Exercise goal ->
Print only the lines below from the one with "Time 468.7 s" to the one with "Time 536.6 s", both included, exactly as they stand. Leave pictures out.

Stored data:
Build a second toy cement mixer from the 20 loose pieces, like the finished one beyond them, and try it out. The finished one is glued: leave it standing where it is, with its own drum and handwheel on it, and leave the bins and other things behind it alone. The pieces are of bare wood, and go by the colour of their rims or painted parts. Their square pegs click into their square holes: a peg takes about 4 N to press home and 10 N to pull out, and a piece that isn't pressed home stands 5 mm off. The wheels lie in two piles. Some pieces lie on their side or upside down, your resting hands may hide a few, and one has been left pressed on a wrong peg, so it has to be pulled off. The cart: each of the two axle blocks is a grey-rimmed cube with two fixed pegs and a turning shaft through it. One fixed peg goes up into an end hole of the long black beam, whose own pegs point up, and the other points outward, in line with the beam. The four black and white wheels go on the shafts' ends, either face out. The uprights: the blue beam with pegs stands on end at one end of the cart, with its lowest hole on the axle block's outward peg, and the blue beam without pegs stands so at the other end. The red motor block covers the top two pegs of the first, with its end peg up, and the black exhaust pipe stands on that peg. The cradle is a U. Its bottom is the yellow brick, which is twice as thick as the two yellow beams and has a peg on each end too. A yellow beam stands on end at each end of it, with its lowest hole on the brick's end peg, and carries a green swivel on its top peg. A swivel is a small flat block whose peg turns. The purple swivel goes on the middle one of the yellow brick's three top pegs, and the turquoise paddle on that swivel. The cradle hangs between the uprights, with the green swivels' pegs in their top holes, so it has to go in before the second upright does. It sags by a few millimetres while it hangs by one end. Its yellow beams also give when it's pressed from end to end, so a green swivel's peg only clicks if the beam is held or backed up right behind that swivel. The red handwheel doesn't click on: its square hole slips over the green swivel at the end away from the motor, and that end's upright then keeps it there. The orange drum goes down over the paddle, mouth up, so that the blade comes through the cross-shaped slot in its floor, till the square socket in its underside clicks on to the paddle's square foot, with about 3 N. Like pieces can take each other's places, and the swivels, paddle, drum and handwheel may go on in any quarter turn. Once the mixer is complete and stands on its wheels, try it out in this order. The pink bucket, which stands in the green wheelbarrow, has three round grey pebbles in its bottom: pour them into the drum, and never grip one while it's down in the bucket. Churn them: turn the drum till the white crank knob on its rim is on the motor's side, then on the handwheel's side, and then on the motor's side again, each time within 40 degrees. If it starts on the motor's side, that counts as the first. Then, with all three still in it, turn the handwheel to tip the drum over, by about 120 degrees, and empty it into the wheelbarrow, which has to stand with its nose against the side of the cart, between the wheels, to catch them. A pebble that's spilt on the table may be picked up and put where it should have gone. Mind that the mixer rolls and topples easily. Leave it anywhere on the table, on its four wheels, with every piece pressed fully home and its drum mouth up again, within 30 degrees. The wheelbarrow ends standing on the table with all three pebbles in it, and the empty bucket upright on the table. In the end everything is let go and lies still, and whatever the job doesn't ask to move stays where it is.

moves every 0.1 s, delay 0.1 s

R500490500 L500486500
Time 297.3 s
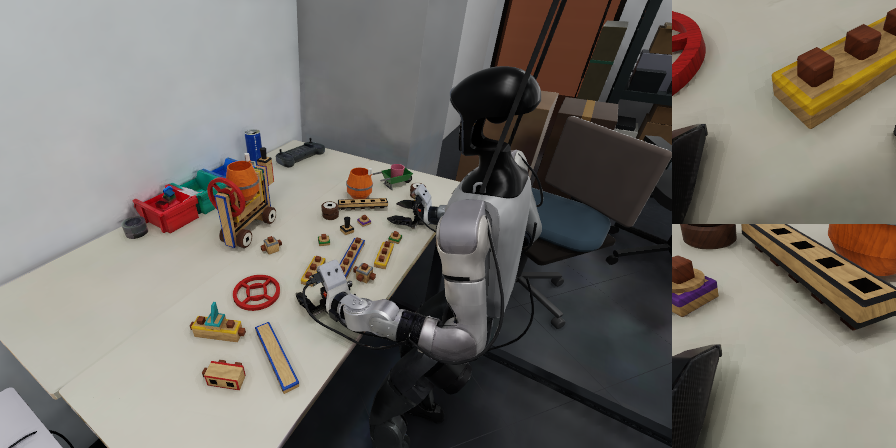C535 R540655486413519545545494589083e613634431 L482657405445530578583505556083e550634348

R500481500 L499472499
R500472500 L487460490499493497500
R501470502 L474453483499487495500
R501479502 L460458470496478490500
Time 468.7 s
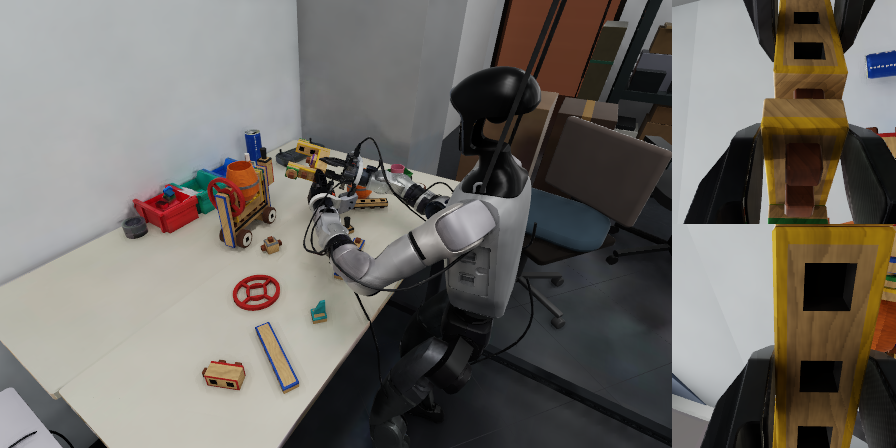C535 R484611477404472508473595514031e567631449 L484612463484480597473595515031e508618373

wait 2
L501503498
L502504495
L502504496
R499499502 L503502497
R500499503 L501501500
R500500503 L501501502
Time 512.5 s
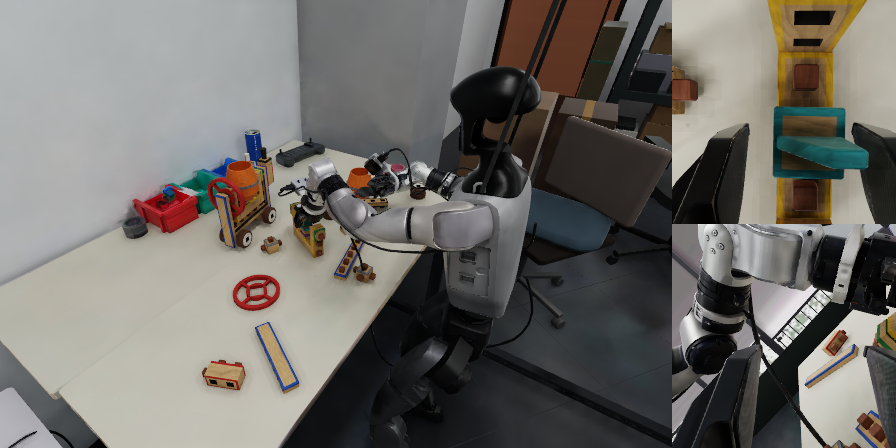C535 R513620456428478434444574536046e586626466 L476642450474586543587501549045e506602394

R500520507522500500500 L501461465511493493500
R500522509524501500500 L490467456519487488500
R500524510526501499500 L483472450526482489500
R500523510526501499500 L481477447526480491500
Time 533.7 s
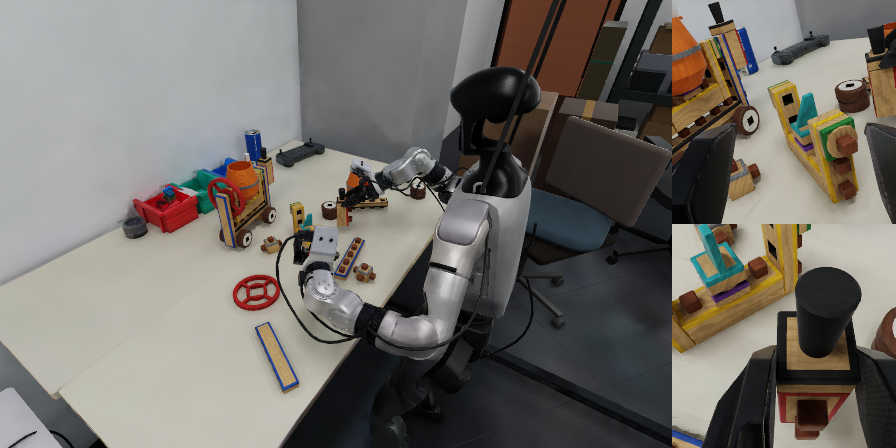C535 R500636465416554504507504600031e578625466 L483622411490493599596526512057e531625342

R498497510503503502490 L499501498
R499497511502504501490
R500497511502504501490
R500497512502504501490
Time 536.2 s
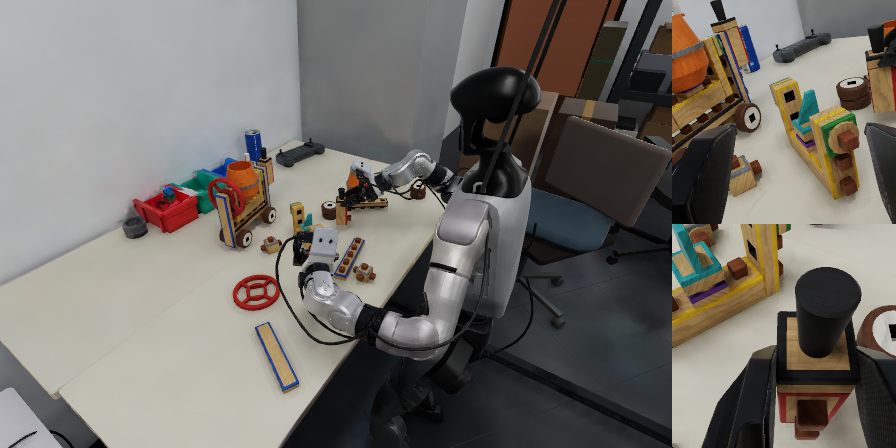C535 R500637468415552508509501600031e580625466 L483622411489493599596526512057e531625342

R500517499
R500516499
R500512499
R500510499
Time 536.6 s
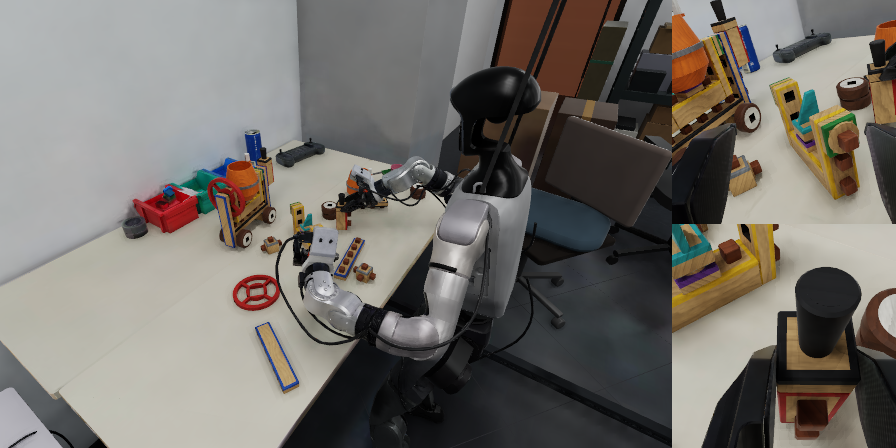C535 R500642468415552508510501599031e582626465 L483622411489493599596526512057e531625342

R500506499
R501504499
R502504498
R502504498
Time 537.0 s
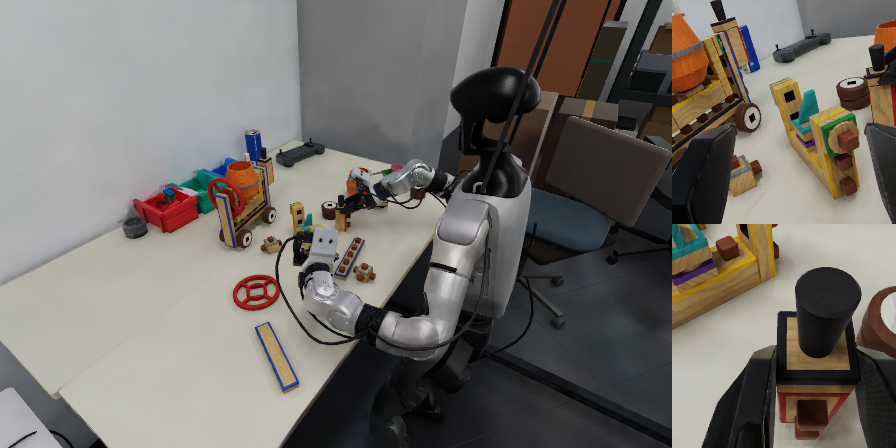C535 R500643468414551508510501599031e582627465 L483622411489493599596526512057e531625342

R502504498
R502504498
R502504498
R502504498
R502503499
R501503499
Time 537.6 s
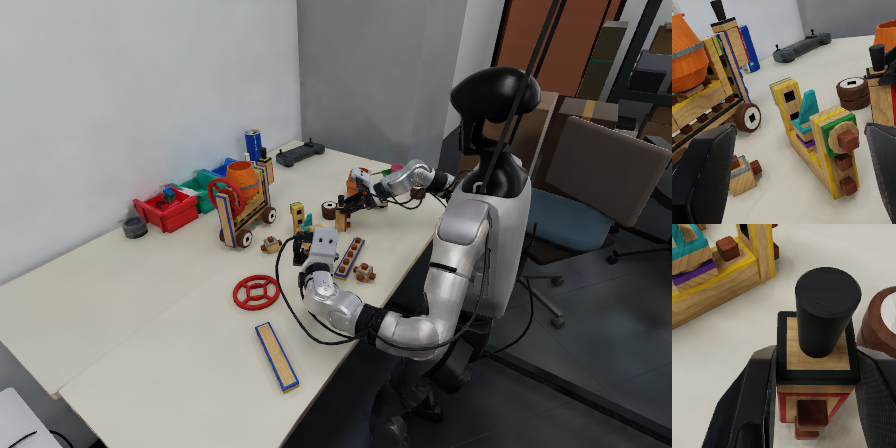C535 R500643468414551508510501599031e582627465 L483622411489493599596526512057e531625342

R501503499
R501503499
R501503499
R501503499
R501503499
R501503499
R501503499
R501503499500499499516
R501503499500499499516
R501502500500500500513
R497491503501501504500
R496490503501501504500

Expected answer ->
Time 468.7 s
C535 R484611477404472508473595514031e567631449 L484612463484480597473595515031e508618373

wait 2
L501503498
L502504495
L502504496
R499499502 L503502497
R500499503 L501501500
R500500503 L501501502
Time 512.5 s
C535 R513620456428478434444574536046e586626466 L476642450474586543587501549045e506602394

R500520507522500500500 L501461465511493493500
R500522509524501500500 L490467456519487488500
R500524510526501499500 L483472450526482489500
R500523510526501499500 L481477447526480491500
Time 533.7 s
C535 R500636465416554504507504600031e578625466 L483622411490493599596526512057e531625342

R498497510503503502490 L499501498
R499497511502504501490
R500497511502504501490
R500497512502504501490
Time 536.2 s
C535 R500637468415552508509501600031e580625466 L483622411489493599596526512057e531625342

R500517499
R500516499
R500512499
R500510499
Time 536.6 s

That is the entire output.